Hard to describe but Jung & Pauli used the term to define the word. Best go to read the essay that is the defining source of the word to understand it as clearly as they could explain it.
They did mean that a synchronistic event/outcome was a kind of 'accident'.
From Wikipedia:
Synchronicity is a word that Swiss psychologist Carl Jung used to describe the "temporally coincident occurrences of acausal events." Jung spoke of synchronicity as an "acausal connecting principle" (i.e. a pattern of connection that cannot be explained by direct causality). Cause-and-effect, in Jung's mind, seemed to have nothing to do with it. Jung introduced the concept in his 1952 paper Synchronicity — An Acausal Connecting Principle, though he had been considering the concept for almost thirty years.[1]

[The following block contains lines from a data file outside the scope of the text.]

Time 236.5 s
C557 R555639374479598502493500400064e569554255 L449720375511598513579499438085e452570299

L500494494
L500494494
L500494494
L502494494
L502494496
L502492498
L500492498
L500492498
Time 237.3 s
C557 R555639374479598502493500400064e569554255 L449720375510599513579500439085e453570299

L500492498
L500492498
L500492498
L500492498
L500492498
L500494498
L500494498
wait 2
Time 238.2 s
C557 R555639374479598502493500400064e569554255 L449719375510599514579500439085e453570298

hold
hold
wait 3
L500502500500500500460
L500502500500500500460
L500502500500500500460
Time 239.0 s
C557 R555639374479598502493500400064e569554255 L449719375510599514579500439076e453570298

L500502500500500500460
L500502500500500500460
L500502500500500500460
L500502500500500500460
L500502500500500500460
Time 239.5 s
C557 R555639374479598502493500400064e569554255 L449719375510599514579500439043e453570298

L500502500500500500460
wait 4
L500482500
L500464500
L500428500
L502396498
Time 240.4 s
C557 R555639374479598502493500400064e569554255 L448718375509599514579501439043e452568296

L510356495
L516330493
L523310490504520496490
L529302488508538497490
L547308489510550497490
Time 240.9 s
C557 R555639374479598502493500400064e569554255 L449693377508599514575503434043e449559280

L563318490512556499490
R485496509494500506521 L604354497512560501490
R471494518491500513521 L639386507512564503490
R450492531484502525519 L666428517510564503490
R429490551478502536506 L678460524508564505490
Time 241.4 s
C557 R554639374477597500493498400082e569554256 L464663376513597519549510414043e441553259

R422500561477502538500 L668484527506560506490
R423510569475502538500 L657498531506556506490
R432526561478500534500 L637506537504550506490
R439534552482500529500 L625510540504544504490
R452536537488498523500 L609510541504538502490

Put plainly, synchronicity is the experience of two or more occurrences (beyond coincidentally) in a manner that is logically meaningful- but inexplicable- to the person or persons experiencing them. Such events would also have to suggest an underlying pattern in order to satisfy the definition of synchronicity as developed by Jung.
It differs from mere coincidence in that synchronicity implies not just a happenstance, but an underlying pattern or dynamic that is being expressed through meaningful relationships or events.
It was a principle that Jung felt encompassed his concepts of archetypes and the collective unconscious [2], in that it was descriptive of a governing dynamic that underlay the whole of human experience and history — social, emotional, psychological, and spiritual.
Jung believed that many experiences perceived as coincidence were due not merely to chance, but instead, suggested the manifestation of parallel events or circumstances reflecting this governing dynamic. [3]
One of Jung's favourite quotes on Synchronicity was from Through the Looking-Glass by Lewis Carroll, in which the White Queen says to Alice: "It's a poor sort of memory that only works backwards". [4]
Contents
I link my concept to Jung's syncronicity idea. Was Jung a atheist?
As for myself, though it is a matter of subjective faith - I am a deist, one who beleives in the Tao, to use the most accesible human name behind the concept.